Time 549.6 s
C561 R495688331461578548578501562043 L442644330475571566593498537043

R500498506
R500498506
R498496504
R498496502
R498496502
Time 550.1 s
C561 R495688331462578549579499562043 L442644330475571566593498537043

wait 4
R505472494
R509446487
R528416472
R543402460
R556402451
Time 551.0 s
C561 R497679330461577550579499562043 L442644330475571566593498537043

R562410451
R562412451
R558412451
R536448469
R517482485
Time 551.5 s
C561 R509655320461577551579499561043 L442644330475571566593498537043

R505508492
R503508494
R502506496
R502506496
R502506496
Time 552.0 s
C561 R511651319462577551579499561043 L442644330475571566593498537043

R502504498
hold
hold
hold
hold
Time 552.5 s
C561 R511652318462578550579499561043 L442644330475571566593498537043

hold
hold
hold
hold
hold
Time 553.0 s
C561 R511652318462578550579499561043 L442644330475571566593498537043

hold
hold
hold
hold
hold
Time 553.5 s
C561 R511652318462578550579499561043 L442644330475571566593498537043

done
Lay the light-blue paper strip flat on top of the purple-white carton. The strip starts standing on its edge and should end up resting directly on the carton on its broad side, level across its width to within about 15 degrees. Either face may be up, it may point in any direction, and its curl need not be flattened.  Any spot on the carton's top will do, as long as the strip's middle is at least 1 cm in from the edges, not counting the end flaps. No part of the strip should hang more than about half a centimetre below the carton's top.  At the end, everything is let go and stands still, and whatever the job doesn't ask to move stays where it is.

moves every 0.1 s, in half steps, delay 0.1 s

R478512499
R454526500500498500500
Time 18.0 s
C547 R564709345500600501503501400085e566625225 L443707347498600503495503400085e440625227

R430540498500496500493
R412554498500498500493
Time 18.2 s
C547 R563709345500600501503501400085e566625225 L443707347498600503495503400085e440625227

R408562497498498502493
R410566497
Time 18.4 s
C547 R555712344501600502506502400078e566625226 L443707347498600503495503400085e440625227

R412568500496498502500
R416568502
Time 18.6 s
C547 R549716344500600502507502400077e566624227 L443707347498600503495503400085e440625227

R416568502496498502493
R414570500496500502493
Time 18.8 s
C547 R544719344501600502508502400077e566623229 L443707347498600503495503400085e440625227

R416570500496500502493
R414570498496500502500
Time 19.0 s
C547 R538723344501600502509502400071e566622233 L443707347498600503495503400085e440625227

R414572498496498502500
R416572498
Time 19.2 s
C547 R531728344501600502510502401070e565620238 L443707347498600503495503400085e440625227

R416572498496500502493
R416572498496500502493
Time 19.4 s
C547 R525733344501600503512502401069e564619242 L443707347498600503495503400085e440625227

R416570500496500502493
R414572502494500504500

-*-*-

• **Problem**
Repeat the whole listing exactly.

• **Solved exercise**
Time 549.6 s
C561 R495688331461578548578501562043 L442644330475571566593498537043

R500498506
R500498506
R498496504
R498496502
R498496502
Time 550.1 s
C561 R495688331462578549579499562043 L442644330475571566593498537043

wait 4
R505472494
R509446487
R528416472
R543402460
R556402451
Time 551.0 s
C561 R497679330461577550579499562043 L442644330475571566593498537043

R562410451
R562412451
R558412451
R536448469
R517482485
Time 551.5 s
C561 R509655320461577551579499561043 L442644330475571566593498537043

R505508492
R503508494
R502506496
R502506496
R502506496
Time 552.0 s
C561 R511651319462577551579499561043 L442644330475571566593498537043

R502504498
hold
hold
hold
hold
Time 552.5 s
C561 R511652318462578550579499561043 L442644330475571566593498537043

hold
hold
hold
hold
hold
Time 553.0 s
C561 R511652318462578550579499561043 L442644330475571566593498537043

hold
hold
hold
hold
hold
Time 553.5 s
C561 R511652318462578550579499561043 L442644330475571566593498537043

done
Lay the light-blue paper strip flat on top of the purple-white carton. The strip starts standing on its edge and should end up resting directly on the carton on its broad side, level across its width to within about 15 degrees. Either face may be up, it may point in any direction, and its curl need not be flattened.  Any spot on the carton's top will do, as long as the strip's middle is at least 1 cm in from the edges, not counting the end flaps. No part of the strip should hang more than about half a centimetre below the carton's top.  At the end, everything is let go and stands still, and whatever the job doesn't ask to move stays where it is.

moves every 0.1 s, in half steps, delay 0.1 s

R478512499
R454526500500498500500
Time 18.0 s
C547 R564709345500600501503501400085e566625225 L443707347498600503495503400085e440625227

R430540498500496500493
R412554498500498500493
Time 18.2 s
C547 R563709345500600501503501400085e566625225 L443707347498600503495503400085e440625227

R408562497498498502493
R410566497
Time 18.4 s
C547 R555712344501600502506502400078e566625226 L443707347498600503495503400085e440625227

R412568500496498502500
R416568502
Time 18.6 s
C547 R549716344500600502507502400077e566624227 L443707347498600503495503400085e440625227

R416568502496498502493
R414570500496500502493
Time 18.8 s
C547 R544719344501600502508502400077e566623229 L443707347498600503495503400085e440625227

R416570500496500502493
R414570498496500502500
Time 19.0 s
C547 R538723344501600502509502400071e566622233 L443707347498600503495503400085e440625227

R414572498496498502500
R416572498
Time 19.2 s
C547 R531728344501600502510502401070e565620238 L443707347498600503495503400085e440625227

R416572498496500502493
R416572498496500502493
Time 19.4 s
C547 R525733344501600503512502401069e564619242 L443707347498600503495503400085e440625227

R416570500496500502493
R414572502494500504500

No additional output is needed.